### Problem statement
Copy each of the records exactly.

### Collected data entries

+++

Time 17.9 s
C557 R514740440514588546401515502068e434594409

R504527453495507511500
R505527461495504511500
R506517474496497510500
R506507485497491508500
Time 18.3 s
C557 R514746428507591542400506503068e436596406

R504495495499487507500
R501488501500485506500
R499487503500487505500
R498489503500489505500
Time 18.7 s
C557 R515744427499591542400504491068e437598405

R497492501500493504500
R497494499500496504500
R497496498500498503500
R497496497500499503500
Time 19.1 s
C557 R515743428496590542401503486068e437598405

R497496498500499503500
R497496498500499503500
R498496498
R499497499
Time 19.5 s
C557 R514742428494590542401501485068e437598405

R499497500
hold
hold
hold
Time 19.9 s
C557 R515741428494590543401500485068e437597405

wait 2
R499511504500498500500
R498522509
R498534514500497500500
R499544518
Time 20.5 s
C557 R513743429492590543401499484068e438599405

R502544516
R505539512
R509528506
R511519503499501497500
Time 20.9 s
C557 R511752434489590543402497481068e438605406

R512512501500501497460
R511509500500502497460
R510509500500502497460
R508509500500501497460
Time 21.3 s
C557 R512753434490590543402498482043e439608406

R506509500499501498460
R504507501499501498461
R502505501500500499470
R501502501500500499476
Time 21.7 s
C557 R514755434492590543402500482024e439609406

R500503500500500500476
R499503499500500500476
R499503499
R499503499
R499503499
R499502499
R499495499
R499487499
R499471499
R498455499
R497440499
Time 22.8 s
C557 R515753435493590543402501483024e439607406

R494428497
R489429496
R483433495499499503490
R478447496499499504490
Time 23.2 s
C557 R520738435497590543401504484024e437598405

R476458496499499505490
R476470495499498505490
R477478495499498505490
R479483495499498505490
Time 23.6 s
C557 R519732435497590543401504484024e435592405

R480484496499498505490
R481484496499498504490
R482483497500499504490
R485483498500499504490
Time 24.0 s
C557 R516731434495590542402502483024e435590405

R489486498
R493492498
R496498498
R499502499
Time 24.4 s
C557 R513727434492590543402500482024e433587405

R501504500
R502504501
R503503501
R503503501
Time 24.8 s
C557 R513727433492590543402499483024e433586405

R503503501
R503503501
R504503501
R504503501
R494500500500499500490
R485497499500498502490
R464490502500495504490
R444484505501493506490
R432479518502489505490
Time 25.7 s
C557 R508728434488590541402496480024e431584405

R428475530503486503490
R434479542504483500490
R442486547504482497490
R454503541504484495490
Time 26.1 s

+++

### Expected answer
Time 17.9 s
C557 R514740440514588546401515502068e434594409

R504527453495507511500
R505527461495504511500
R506517474496497510500
R506507485497491508500
Time 18.3 s
C557 R514746428507591542400506503068e436596406

R504495495499487507500
R501488501500485506500
R499487503500487505500
R498489503500489505500
Time 18.7 s
C557 R515744427499591542400504491068e437598405

R497492501500493504500
R497494499500496504500
R497496498500498503500
R497496497500499503500
Time 19.1 s
C557 R515743428496590542401503486068e437598405

R497496498500499503500
R497496498500499503500
R498496498
R499497499
Time 19.5 s
C557 R514742428494590542401501485068e437598405

R499497500
hold
hold
hold
Time 19.9 s
C557 R515741428494590543401500485068e437597405

wait 2
R499511504500498500500
R498522509
R498534514500497500500
R499544518
Time 20.5 s
C557 R513743429492590543401499484068e438599405

R502544516
R505539512
R509528506
R511519503499501497500
Time 20.9 s
C557 R511752434489590543402497481068e438605406

R512512501500501497460
R511509500500502497460
R510509500500502497460
R508509500500501497460
Time 21.3 s
C557 R512753434490590543402498482043e439608406

R506509500499501498460
R504507501499501498461
R502505501500500499470
R501502501500500499476
Time 21.7 s
C557 R514755434492590543402500482024e439609406

R500503500500500500476
R499503499500500500476
R499503499
R499503499
R499503499
R499502499
R499495499
R499487499
R499471499
R498455499
R497440499
Time 22.8 s
C557 R515753435493590543402501483024e439607406

R494428497
R489429496
R483433495499499503490
R478447496499499504490
Time 23.2 s
C557 R520738435497590543401504484024e437598405

R476458496499499505490
R476470495499498505490
R477478495499498505490
R479483495499498505490
Time 23.6 s
C557 R519732435497590543401504484024e435592405

R480484496499498505490
R481484496499498504490
R482483497500499504490
R485483498500499504490
Time 24.0 s
C557 R516731434495590542402502483024e435590405

R489486498
R493492498
R496498498
R499502499
Time 24.4 s
C557 R513727434492590543402500482024e433587405

R501504500
R502504501
R503503501
R503503501
Time 24.8 s
C557 R513727433492590543402499483024e433586405

R503503501
R503503501
R504503501
R504503501
R494500500500499500490
R485497499500498502490
R464490502500495504490
R444484505501493506490
R432479518502489505490
Time 25.7 s
C557 R508728434488590541402496480024e431584405

R428475530503486503490
R434479542504483500490
R442486547504482497490
R454503541504484495490
Time 26.1 s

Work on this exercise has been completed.